Estou enganado, ou Bolsonaro quer levar uma parcela considerável dos brasileiros a acreditar que a vacina é um desperdício de recursos, que poderiam, então, ser mais bem aproveitados em outra área? É uma variante de sua opinião homicida de que o distanciamento social era desnecessário porque prejudicaria a economia.
QUESTÃO JUDICIAL
O presidente também decidiu peitar de saída o Supremo antes que este tome uma decisão sobre a obrigatoriedade da vacina ou de o governo oferecer a dita-cuja para todo mundo. Disse:
"Temos uma jornada pela frente, onde (sic) parece que foi judicializada essa 'cuestão'. E entendo que não é uma 'cuestão' de Justiça. É uma 'cuestão' de Saúde acima de tudo. Não pode um juiz decidir se você vai ou não tomar a vacina. Isso não existe".
Quem é o jurista que o instrui? André Mendonça, o terrivelmente sabujo? Quem lhe disse que uma 'cuestão' não pode ser, a um só tempo, "de Saúde e de Justiça"? Certamente o imbecil que o fez ignora os artigos 6º — cláusula pétrea da Constituição — e também o 196 e o 197. A saúde é um direito dos indivíduos e um dever do Estado.
Foi com base nessas disposições que o próprio Bolsonaro sancionou a Lei 13.979, que dá poder ao governante, inclusive aos governadores, para tornar a vacina obrigatória em sua esfera de competência.
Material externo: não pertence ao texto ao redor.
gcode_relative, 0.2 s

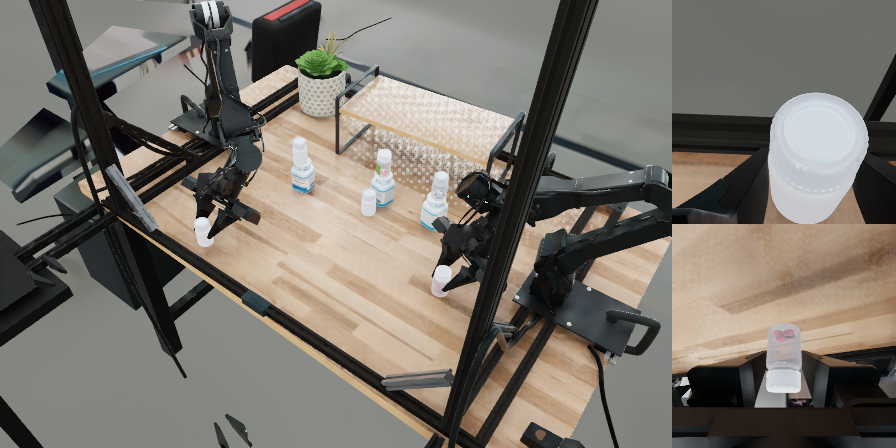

Talvez o Congresso deva voltar ao tema para impor sanções a quem se negar a tomar vacina sem ter uma justificativa médica. Que tal vetar o acesso a benefícios sociais e a linhas especiais de crédito? Ou instituir o carimbo em passaporte, de modo que o mundo saiba que, sendo brasileiro e não havendo a chancela, não está imunizado e pode carregar o patógeno?
"Autoritário"? Ah, não! Autoritário é reivindicar o direito de se contaminar e de sair por aí como uma bomba que asperge vírus, podendo vitimar pessoas às quais, por razões de saúde, a vacina não seja recomendada. O suicídio é um direito não escrito. Resistir a uma política pública para conter ou combater uma doença contagiosa é crime, segundo o Artigo 268 do Código Penal.
Os fanáticos de Bolsonaro o querem contra a vacina. Sua popularidade aumentou na pandemia. Isso não se deu em razão de suas opiniões sobre a Covid-19, mas do auxílio emergencial. Ocorre que, caso se encoste o ouvido ao peito de um bolsominion, lá bate um coração que rejeita a ajuda, ou porque considera que isso é "socialismo" ou porque acha que só é pobre quem é preguiçoso.
A vacina não deixa de ser uma aposta que o indivíduo faz no coletivo, expressão de um gesto de amor por si mesmo, mas também pelo outro. E esses caras só entendem o exercício da liberdade como expressão do ódio. Por isso, diga-se, chamam sua obsessão pelo politicamente incorreto de "liberdade de expressão", e o suposto direito de contaminar os outros de "liberdade".